The standard product of sums (SPOS) form is a form of expressing a Boolean function as a product of maxterms. Where, a maxterm is a sum term of the Boolean function which contains all the variables of the function either in complemented or un-complemented form.

Therefore, the SPOS form of a Boolean function is also known as Expanded Product of Sums form because each term of the function contains all the variables.

For example, consider a Boolean function in POS form as,

$$\mathrm{\mathit{f}\lgroup A,B,C \rgroup=\lgroup A+\overline{B}\rgroup\lgroup B+\overline{C}\rgroup}$$

Then, the SPOS form of this function will be,

$$\mathrm{\mathit{f}\lgroup A,B,C\rgroup=\lgroup A+\overline{B}+C\overline{C}\rgroup\lgroup A\overline{A}+B+\overline{C}\rgroup}$$

$$\mathrm{\Rightarrow \mathit{f}\lgroup A,B,C\rgroup=\lgroup A+B+\overline{C}\rgroup\lgroup A+\overline{B}+C\rgroup\lgroup A+\overline{B}+\overline{C}\rgroup\lgroup\overline{A}+B+\overline{C}\rgroup}$$

This is the standard product of sums (SPOS) form the given Boolean function.
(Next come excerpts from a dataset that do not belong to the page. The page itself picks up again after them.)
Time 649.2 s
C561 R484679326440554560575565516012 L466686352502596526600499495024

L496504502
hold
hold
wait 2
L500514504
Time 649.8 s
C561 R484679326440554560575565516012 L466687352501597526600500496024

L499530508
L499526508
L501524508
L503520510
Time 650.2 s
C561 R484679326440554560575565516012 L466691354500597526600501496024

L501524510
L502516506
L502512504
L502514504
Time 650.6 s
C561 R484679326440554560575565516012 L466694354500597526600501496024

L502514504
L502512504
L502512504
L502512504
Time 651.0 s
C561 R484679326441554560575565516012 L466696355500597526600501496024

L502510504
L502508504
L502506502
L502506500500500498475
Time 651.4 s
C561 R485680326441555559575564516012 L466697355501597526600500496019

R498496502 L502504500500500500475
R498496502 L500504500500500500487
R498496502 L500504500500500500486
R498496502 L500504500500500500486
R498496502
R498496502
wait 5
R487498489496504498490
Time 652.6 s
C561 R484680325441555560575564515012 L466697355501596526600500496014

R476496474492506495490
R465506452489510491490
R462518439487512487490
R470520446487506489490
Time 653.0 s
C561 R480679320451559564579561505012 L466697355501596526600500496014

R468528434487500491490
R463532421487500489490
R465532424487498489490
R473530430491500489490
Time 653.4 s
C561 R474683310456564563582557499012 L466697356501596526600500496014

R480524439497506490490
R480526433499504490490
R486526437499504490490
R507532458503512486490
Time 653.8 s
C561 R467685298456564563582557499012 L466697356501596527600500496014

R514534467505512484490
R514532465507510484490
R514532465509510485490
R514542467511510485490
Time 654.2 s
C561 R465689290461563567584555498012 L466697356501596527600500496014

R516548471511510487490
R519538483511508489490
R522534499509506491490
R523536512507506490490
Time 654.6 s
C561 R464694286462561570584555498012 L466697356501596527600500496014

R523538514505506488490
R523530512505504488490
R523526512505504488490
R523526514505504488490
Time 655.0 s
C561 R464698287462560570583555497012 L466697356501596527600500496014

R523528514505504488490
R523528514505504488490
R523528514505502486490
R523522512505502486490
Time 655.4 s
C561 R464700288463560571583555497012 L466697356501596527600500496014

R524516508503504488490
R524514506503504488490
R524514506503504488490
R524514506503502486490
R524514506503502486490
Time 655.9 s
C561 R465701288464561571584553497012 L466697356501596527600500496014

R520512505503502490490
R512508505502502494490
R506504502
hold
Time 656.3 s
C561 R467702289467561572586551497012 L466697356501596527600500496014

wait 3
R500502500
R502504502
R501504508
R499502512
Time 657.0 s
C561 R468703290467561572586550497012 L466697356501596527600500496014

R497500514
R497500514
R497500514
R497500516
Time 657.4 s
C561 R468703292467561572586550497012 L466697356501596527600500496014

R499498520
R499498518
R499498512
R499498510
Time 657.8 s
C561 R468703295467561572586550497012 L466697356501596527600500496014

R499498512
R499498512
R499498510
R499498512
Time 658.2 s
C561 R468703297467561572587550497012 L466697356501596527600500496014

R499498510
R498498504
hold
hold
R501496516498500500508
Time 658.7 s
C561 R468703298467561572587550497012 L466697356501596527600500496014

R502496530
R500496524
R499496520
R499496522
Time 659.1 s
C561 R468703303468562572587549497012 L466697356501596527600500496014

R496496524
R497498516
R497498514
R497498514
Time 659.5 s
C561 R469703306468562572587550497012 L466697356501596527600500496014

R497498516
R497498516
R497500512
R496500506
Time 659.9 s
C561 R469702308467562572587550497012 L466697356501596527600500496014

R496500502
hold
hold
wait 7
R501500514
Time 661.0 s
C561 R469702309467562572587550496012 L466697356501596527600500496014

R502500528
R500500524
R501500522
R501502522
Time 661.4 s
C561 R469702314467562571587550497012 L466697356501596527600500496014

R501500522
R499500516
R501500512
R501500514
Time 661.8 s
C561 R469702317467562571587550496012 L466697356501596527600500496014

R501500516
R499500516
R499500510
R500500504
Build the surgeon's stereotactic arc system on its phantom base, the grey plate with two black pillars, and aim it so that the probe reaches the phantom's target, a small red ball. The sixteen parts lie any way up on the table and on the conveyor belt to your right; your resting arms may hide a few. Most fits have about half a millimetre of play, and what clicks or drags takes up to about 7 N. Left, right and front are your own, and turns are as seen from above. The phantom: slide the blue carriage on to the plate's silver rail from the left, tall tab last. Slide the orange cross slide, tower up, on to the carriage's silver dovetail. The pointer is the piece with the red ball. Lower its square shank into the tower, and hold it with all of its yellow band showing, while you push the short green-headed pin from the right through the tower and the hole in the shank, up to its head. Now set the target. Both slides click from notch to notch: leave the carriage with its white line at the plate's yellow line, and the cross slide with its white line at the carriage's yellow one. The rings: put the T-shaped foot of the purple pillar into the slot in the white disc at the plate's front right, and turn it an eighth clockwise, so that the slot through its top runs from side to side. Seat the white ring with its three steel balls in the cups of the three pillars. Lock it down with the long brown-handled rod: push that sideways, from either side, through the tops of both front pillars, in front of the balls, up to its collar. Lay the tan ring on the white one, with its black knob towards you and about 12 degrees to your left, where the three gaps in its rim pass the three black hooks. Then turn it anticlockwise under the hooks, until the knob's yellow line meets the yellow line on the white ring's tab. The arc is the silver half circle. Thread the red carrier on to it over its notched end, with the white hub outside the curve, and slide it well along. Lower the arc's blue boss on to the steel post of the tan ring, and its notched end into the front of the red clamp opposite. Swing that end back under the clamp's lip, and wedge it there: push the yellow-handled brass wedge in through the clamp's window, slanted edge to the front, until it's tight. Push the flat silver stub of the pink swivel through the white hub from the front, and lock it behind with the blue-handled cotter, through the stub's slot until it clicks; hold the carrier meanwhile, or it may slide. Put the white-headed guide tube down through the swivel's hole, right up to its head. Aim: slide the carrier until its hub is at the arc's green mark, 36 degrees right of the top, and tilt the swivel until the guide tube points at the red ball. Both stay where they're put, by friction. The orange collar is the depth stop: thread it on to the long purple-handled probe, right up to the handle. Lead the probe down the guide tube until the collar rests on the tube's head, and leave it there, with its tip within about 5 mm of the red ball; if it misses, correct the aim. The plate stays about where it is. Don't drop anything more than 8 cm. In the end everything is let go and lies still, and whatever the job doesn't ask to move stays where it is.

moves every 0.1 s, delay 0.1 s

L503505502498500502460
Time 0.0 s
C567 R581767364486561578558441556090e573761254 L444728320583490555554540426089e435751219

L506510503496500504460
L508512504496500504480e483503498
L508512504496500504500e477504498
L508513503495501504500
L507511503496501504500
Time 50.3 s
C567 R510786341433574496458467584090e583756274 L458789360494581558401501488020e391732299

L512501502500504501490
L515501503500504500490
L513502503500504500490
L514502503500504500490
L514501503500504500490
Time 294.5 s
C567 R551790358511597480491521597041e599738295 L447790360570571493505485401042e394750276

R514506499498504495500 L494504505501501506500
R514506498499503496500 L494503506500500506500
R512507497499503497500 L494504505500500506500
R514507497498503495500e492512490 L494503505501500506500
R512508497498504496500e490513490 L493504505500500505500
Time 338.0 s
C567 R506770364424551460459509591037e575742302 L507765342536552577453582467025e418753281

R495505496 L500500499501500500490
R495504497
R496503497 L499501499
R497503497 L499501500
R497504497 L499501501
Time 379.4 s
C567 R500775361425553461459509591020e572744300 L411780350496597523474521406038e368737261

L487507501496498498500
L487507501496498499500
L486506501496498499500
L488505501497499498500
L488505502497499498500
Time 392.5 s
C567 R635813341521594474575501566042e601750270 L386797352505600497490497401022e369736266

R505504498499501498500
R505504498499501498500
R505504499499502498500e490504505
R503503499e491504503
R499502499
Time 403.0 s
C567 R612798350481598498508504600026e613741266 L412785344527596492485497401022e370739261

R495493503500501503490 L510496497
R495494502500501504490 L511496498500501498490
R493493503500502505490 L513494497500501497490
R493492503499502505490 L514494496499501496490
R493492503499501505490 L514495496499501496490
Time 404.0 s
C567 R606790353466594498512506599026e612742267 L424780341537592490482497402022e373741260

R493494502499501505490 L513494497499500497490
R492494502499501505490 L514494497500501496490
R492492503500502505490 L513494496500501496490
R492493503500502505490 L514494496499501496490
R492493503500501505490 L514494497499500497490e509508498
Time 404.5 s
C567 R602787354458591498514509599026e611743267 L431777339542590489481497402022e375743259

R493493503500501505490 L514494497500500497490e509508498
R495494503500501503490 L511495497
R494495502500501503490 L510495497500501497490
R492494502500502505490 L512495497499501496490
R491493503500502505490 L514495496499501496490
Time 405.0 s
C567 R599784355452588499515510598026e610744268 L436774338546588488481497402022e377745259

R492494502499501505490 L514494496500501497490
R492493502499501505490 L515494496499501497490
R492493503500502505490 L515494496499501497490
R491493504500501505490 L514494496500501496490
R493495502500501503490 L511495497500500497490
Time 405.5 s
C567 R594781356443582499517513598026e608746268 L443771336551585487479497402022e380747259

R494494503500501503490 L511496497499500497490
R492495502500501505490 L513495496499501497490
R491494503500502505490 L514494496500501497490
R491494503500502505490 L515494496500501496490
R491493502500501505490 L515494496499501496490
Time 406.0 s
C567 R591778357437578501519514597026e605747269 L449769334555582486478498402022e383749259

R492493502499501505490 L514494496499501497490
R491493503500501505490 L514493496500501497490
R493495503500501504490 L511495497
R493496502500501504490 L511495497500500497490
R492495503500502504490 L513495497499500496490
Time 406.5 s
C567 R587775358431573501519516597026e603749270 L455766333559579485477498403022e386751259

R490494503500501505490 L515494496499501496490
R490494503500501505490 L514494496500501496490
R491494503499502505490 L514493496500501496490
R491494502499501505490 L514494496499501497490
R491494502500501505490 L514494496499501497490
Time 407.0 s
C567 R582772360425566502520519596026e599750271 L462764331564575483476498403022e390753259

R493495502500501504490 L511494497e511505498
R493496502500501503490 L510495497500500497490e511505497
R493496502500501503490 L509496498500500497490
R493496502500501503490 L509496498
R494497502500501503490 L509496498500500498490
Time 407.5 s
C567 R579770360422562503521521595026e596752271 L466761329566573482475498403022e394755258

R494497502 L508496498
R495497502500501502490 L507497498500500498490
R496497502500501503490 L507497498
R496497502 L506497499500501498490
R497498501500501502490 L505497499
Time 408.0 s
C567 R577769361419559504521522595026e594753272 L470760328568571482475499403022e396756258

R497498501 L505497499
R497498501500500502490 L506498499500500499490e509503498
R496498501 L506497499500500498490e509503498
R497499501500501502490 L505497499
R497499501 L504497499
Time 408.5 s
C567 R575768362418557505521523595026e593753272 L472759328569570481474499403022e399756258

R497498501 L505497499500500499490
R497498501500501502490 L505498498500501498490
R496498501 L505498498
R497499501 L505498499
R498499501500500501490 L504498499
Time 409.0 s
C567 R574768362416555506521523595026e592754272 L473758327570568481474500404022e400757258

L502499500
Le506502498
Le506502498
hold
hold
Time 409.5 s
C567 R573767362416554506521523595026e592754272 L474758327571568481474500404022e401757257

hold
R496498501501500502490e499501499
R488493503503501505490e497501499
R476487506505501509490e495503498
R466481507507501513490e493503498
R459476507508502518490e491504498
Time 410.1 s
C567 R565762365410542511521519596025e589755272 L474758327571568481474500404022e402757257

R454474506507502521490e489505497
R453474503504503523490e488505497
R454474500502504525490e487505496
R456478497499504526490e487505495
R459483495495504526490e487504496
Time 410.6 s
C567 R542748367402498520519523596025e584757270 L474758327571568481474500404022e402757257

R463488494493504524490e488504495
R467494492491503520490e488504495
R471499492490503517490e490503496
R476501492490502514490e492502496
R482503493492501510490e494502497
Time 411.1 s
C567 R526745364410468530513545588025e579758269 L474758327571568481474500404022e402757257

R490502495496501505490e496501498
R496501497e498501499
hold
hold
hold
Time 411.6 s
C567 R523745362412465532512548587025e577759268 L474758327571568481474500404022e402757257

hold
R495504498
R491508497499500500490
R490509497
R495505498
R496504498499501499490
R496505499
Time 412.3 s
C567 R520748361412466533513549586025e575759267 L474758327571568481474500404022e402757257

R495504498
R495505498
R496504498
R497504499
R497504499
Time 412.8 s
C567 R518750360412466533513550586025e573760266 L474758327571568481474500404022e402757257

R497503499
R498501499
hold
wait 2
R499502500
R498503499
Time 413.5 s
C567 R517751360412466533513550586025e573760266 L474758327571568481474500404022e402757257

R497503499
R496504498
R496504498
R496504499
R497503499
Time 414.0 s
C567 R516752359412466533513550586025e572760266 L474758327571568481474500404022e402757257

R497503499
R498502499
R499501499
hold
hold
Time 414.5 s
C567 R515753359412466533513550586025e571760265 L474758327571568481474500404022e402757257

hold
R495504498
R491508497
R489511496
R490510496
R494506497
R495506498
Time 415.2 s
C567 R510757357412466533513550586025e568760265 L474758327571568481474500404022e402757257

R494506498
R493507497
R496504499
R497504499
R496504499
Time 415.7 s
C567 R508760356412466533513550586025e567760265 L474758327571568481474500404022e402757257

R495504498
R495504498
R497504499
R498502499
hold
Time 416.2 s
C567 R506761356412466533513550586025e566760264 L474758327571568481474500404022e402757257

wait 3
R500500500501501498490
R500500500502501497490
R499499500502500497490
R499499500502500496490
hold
The SPOS form of Boolean function can also be represented as,

$$\mathrm{\mathit{f}\lgroup A,B,C\rgroup=M_1.M_2.M_3.M_5=\prod M\lgroup 1,2,3,5\rgroup}$$

Now, let us discuss the conversion of SSOP (Standard Sum of Products) form to SPOS (Standard Product of Sums) form.

## Converting SSOP to SPOS Form

We can convert the SSOP (Standard Sum of Products) form of a Boolean function to SPOS (Standard Product of Sums) form. To covert a Boolean function from SSOP form to SPOS form, we have to follow these two steps −

Interchange the operational symbols Σ and Π.

List those terms which are missing in the given SSOP form.

$$\mathrm{\mathit{f}\lgroup A,B,C\rgroup=\sum m\lgroup 0,1,2,5,7\rgroup =m_0+m_1+m_2+m_5+m_7}$$

In this function, the minterms 3, 4, and 6 are missing. Therefore, they will appear in the SPOS form as maxterms.

$$\mathrm{\therefore \mathit{f}\lgroup A,B,C\rgroup=\prod M\lgroup 3,4,6\rgroup=M_3.M_4.M_6}$$

In this way, we can convert a Boolean function from SSOP form to SPOS form.

We can also convert a Boolean function from SSOP to SPOS form by using complement and De Morgan’s theorem as follows,

$$\mathrm{\mathit{f}\lgroup A,B,C\rgroup=\sum m\lgroup 0,1,2,5,7\rgroup =m_0+m_1+m _2+m_5+m_7}$$

The complement of this function is,

$$\mathrm{\overline{\mathit{f}(A,B,C)} =\sum m\lgroup 3,4,6\rgroup=m_3+m_4+m_6}$$

I.e. the complement of a Boolean function expressed as a sum of minterms is equal to the sum of minterms missing from the given Boolean function.

Now, if we apply De Morgan’s theorem ,$\mathrm{\lgroup \overline{A+B}=\overline{A}.\overline{B} \rgroup}$ we obtain the function in the following form,

$$\mathrm{\mathit{f}(A,B,C)=\overline{m_3+m_4+m_6}=\overline{m_3}.\overline{m_4}.\overline{m_6}= M_3.M_4.M_6}$$

$$\mathrm{\Rightarrow \mathit{f}\lgroup A,B,C\rgroup=\prod M\lgroup 3,4,6\rgroup }$$

This is the SPOS form of the given Boolean function.

## Conclusion

This is all about converting SSOP (Standard Sum of Products) form to SPOS (Standard Product of Sums) form.